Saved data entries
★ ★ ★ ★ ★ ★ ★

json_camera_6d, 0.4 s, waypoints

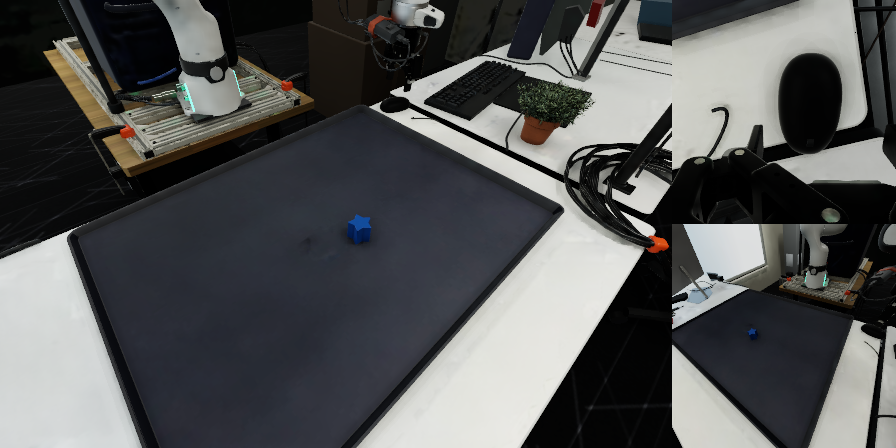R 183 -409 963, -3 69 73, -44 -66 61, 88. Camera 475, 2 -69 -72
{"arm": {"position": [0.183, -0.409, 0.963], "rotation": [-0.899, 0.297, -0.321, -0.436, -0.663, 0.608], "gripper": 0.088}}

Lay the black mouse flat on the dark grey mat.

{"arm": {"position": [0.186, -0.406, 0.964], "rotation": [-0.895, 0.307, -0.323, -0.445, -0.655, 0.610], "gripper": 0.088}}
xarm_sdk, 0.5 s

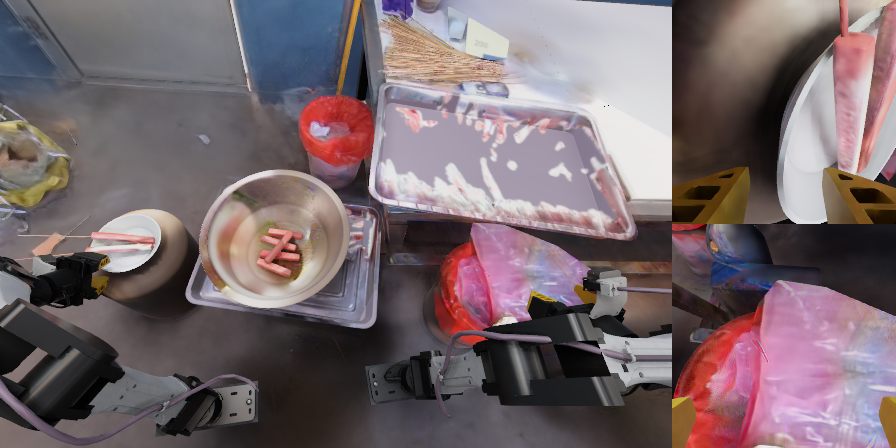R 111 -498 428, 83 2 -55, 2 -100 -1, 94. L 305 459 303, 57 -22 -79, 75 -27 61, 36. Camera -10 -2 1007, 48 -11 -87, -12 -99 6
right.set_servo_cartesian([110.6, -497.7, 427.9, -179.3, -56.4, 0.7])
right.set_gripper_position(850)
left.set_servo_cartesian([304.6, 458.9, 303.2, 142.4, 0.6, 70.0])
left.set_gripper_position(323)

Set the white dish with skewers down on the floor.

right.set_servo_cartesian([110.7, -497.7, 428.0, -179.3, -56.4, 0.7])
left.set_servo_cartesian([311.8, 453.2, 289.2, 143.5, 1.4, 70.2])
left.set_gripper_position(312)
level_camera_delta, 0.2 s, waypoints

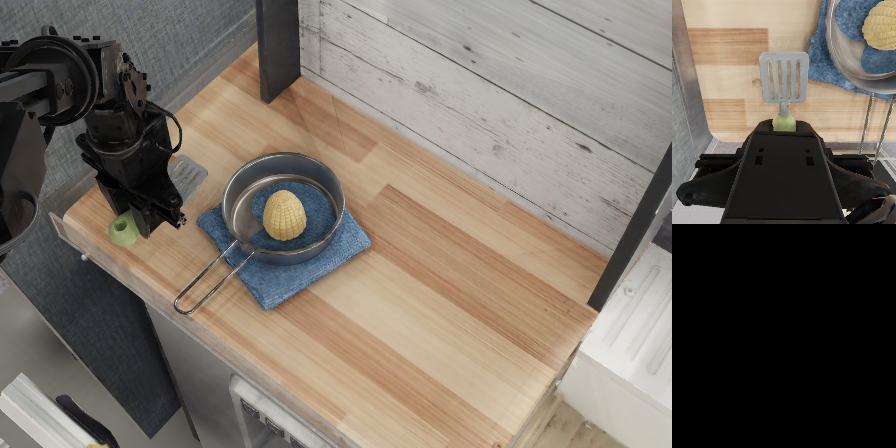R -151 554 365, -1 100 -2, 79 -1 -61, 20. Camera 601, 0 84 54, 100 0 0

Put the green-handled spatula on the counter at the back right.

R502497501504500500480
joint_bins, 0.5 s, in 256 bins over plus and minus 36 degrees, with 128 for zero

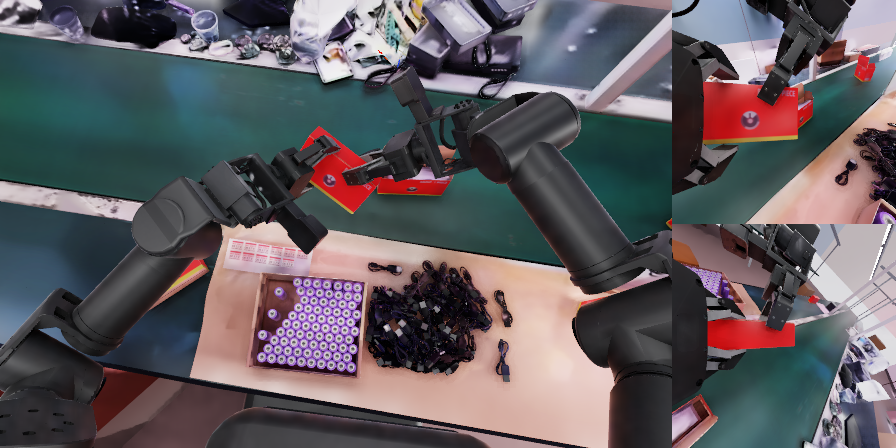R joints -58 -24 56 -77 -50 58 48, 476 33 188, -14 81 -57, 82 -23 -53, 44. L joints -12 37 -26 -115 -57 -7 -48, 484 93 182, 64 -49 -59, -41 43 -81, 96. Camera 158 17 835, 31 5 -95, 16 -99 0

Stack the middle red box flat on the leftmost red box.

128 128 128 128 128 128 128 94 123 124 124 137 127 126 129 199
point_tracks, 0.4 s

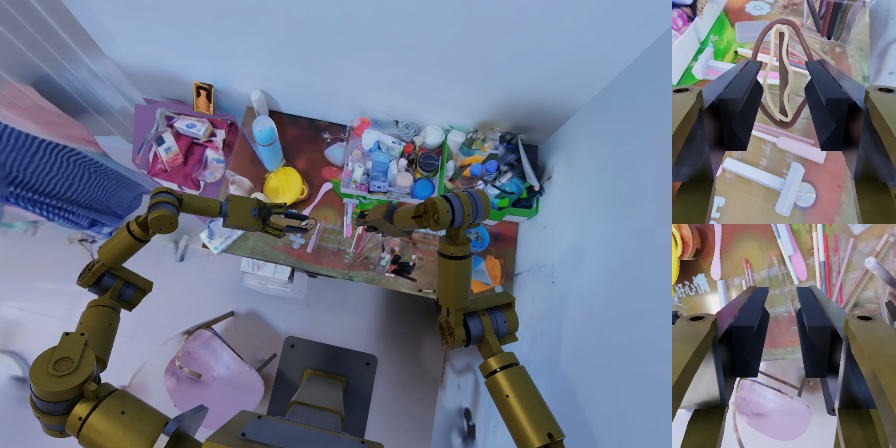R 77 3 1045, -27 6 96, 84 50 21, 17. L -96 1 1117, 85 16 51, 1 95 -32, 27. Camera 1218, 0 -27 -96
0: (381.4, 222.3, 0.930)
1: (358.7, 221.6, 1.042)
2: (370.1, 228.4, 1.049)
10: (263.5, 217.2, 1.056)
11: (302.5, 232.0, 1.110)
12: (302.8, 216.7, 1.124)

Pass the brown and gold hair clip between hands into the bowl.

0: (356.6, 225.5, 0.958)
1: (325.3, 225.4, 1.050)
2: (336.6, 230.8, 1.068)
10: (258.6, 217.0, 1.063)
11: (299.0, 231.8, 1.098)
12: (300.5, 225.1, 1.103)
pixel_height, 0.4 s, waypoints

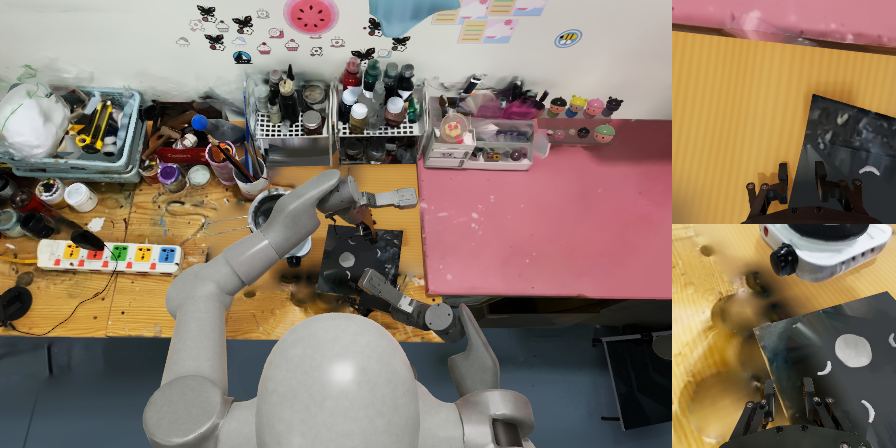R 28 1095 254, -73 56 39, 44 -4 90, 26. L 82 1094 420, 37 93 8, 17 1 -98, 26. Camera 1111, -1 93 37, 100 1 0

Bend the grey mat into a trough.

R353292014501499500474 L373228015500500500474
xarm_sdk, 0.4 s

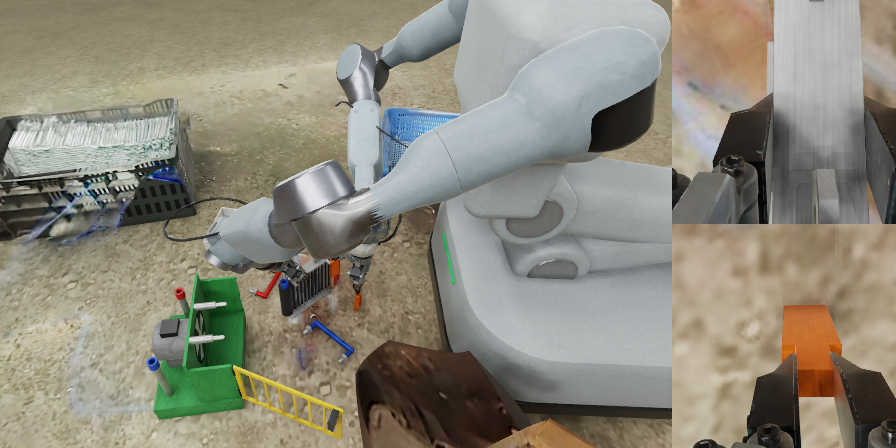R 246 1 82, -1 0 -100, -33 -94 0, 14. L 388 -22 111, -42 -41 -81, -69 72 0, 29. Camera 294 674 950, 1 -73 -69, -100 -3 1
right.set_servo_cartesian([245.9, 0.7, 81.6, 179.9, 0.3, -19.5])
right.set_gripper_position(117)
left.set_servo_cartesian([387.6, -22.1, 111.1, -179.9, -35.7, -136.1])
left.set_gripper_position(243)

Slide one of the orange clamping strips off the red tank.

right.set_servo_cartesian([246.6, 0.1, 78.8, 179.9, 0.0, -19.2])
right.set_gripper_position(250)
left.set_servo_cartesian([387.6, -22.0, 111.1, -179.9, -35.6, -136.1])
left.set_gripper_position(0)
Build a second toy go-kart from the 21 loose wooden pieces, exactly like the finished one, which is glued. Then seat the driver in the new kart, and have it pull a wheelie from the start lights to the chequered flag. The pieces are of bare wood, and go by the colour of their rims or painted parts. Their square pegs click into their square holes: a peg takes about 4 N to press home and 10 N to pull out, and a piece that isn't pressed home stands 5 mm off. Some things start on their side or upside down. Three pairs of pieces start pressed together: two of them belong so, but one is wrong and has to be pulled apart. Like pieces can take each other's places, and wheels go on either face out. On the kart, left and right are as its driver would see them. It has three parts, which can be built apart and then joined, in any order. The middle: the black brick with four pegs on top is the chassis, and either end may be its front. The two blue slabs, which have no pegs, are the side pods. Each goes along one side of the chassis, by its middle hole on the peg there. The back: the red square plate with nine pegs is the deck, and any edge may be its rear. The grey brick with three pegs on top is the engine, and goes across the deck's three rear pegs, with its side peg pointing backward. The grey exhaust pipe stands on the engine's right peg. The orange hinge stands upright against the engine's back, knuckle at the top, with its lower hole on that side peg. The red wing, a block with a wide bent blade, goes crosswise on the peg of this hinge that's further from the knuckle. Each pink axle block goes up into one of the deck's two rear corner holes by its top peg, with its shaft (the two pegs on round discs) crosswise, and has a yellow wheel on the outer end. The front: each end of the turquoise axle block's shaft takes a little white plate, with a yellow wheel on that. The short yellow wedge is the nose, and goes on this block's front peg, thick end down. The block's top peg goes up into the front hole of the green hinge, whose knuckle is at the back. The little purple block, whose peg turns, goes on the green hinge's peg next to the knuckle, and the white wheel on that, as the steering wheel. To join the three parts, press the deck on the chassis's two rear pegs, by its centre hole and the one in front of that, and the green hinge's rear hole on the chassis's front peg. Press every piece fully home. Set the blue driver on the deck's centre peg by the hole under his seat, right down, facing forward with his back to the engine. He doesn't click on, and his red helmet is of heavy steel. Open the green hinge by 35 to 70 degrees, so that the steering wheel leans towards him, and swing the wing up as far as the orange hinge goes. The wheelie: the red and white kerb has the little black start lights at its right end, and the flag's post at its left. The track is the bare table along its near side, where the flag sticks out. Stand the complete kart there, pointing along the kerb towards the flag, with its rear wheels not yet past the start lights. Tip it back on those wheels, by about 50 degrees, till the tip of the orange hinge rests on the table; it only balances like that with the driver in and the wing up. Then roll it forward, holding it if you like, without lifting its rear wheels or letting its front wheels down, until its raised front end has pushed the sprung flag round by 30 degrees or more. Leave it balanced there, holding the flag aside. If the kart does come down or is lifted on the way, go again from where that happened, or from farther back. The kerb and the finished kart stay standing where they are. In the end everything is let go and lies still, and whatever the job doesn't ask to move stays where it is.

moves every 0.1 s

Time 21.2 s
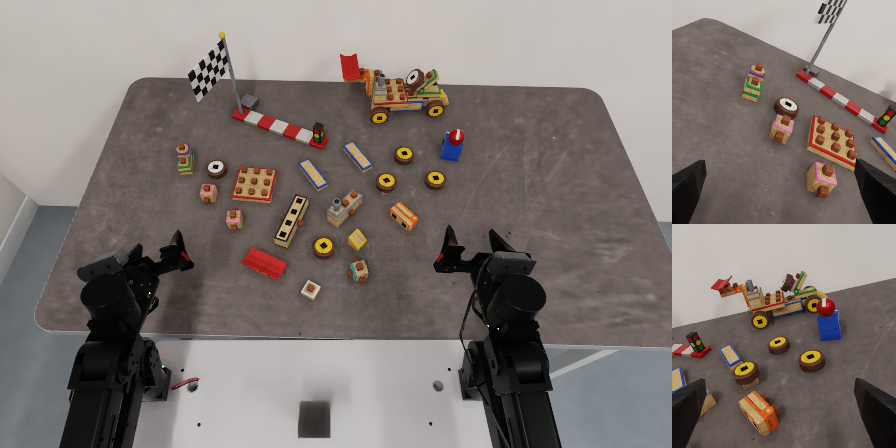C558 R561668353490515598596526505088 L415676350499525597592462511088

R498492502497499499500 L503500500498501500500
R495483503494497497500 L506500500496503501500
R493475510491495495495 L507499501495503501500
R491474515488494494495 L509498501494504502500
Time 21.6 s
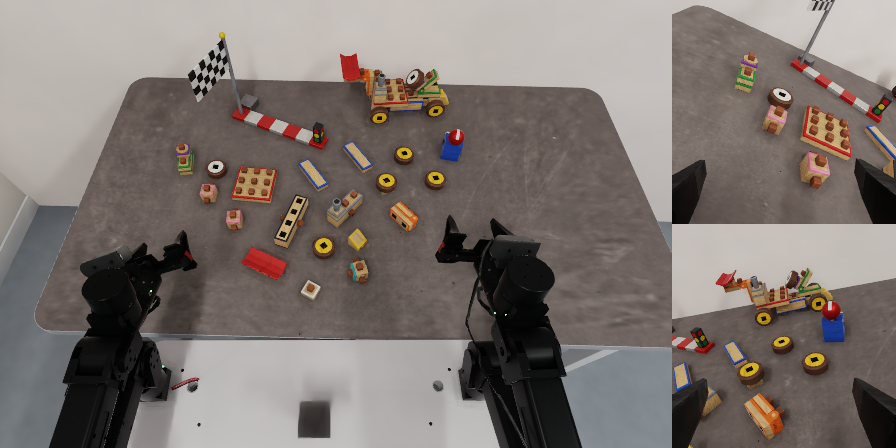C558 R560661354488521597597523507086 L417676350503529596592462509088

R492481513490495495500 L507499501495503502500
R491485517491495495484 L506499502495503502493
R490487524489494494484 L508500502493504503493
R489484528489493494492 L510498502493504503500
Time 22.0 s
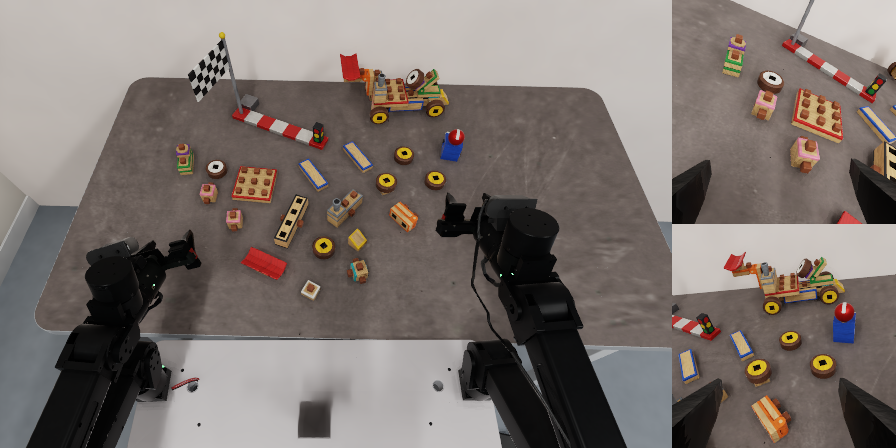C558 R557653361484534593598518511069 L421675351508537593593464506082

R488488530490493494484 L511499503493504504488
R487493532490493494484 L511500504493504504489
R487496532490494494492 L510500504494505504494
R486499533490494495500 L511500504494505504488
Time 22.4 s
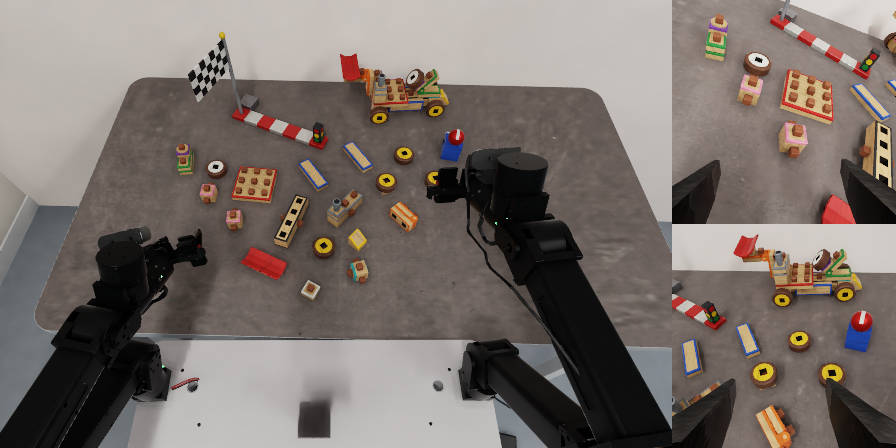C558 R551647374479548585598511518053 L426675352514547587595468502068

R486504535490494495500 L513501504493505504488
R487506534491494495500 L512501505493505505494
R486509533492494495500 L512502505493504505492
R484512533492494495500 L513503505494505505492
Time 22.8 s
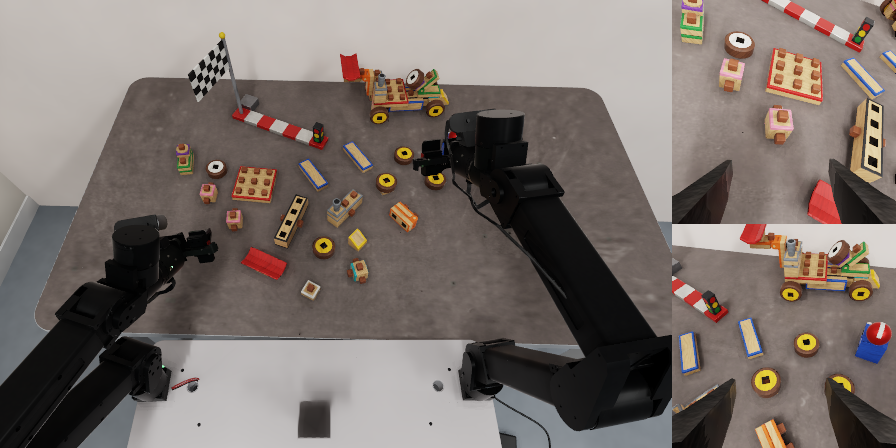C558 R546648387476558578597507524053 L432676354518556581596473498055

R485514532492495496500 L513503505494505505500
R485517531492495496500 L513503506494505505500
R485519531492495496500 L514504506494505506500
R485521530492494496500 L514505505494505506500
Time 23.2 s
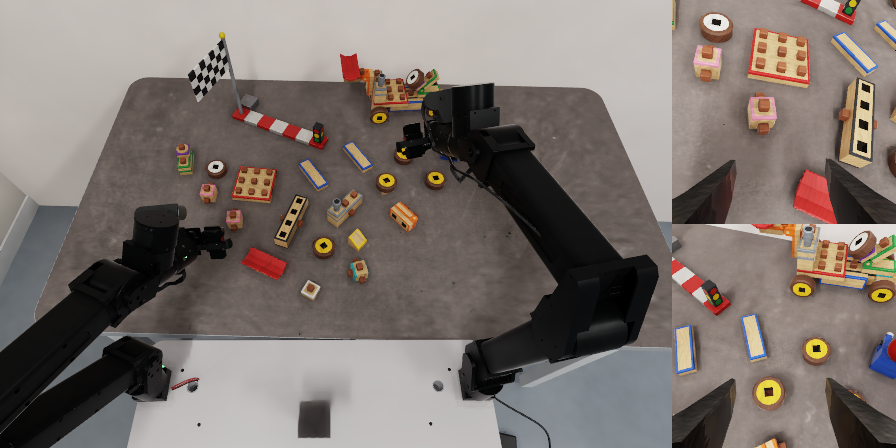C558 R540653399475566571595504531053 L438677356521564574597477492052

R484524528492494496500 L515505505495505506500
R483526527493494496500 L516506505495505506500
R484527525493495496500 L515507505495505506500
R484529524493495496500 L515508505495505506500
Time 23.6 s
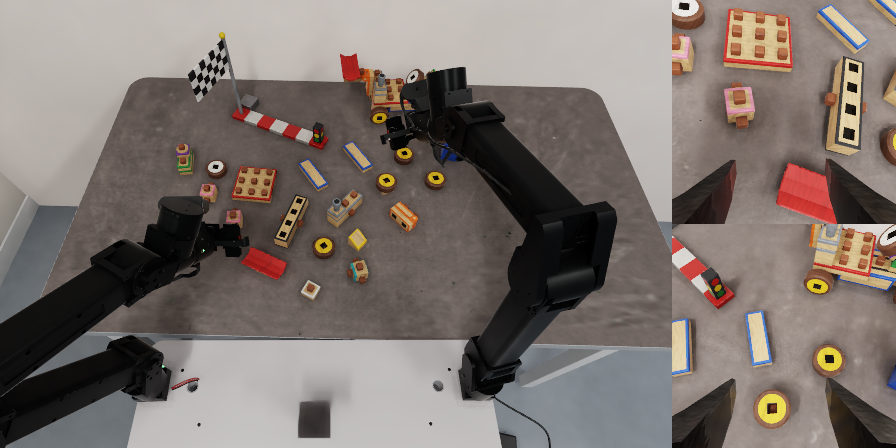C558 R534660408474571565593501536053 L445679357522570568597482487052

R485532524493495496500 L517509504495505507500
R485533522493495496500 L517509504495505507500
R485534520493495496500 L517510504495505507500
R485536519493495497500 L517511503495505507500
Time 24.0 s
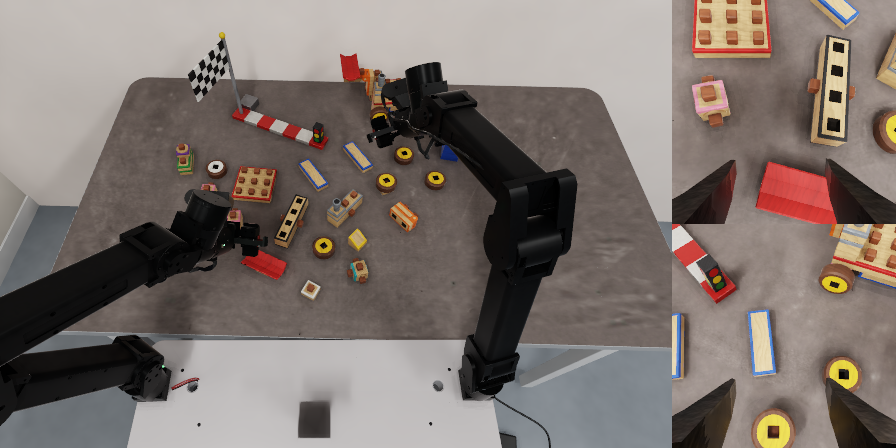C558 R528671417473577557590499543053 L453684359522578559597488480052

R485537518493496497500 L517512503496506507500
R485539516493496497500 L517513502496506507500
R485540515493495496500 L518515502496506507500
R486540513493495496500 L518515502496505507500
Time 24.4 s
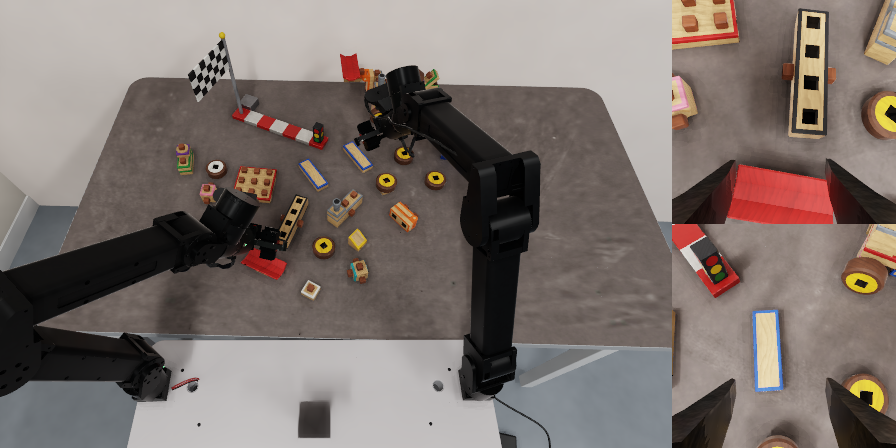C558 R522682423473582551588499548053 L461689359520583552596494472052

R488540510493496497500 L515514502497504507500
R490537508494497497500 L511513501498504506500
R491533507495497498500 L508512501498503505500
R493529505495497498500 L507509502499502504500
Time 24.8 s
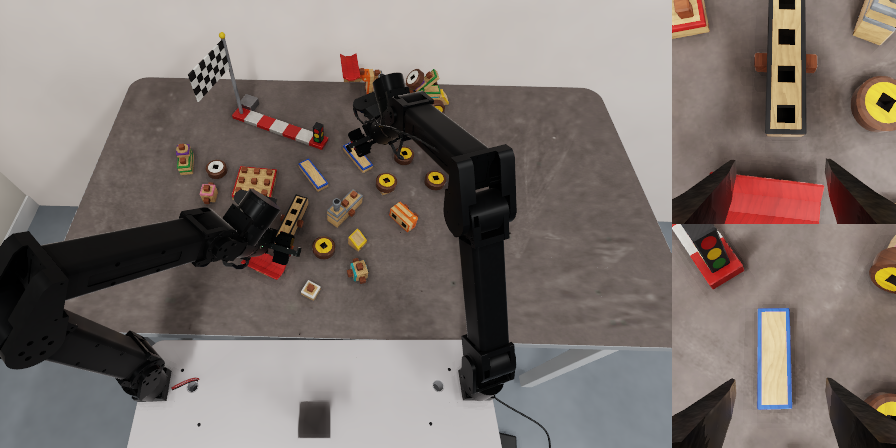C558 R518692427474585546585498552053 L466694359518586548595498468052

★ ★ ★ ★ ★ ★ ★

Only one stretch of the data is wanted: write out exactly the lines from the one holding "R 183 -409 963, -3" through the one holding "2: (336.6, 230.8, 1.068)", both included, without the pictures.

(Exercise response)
R 183 -409 963, -3 69 73, -44 -66 61, 88. Camera 475, 2 -69 -72
{"arm": {"position": [0.183, -0.409, 0.963], "rotation": [-0.899, 0.297, -0.321, -0.436, -0.663, 0.608], "gripper": 0.088}}

Lay the black mouse flat on the dark grey mat.

{"arm": {"position": [0.186, -0.406, 0.964], "rotation": [-0.895, 0.307, -0.323, -0.445, -0.655, 0.610], "gripper": 0.088}}
xarm_sdk, 0.5 s

R 111 -498 428, 83 2 -55, 2 -100 -1, 94. L 305 459 303, 57 -22 -79, 75 -27 61, 36. Camera -10 -2 1007, 48 -11 -87, -12 -99 6
right.set_servo_cartesian([110.6, -497.7, 427.9, -179.3, -56.4, 0.7])
right.set_gripper_position(850)
left.set_servo_cartesian([304.6, 458.9, 303.2, 142.4, 0.6, 70.0])
left.set_gripper_position(323)

Set the white dish with skewers down on the floor.

right.set_servo_cartesian([110.7, -497.7, 428.0, -179.3, -56.4, 0.7])
left.set_servo_cartesian([311.8, 453.2, 289.2, 143.5, 1.4, 70.2])
left.set_gripper_position(312)
level_camera_delta, 0.2 s, waypoints

R -151 554 365, -1 100 -2, 79 -1 -61, 20. Camera 601, 0 84 54, 100 0 0

Put the green-handled spatula on the counter at the back right.

R502497501504500500480
joint_bins, 0.5 s, in 256 bins over plus and minus 36 degrees, with 128 for zero

R joints -58 -24 56 -77 -50 58 48, 476 33 188, -14 81 -57, 82 -23 -53, 44. L joints -12 37 -26 -115 -57 -7 -48, 484 93 182, 64 -49 -59, -41 43 -81, 96. Camera 158 17 835, 31 5 -95, 16 -99 0

Stack the middle red box flat on the leftmost red box.

128 128 128 128 128 128 128 94 123 124 124 137 127 126 129 199
point_tracks, 0.4 s

R 77 3 1045, -27 6 96, 84 50 21, 17. L -96 1 1117, 85 16 51, 1 95 -32, 27. Camera 1218, 0 -27 -96
0: (381.4, 222.3, 0.930)
1: (358.7, 221.6, 1.042)
2: (370.1, 228.4, 1.049)
10: (263.5, 217.2, 1.056)
11: (302.5, 232.0, 1.110)
12: (302.8, 216.7, 1.124)

Pass the brown and gold hair clip between hands into the bowl.

0: (356.6, 225.5, 0.958)
1: (325.3, 225.4, 1.050)
2: (336.6, 230.8, 1.068)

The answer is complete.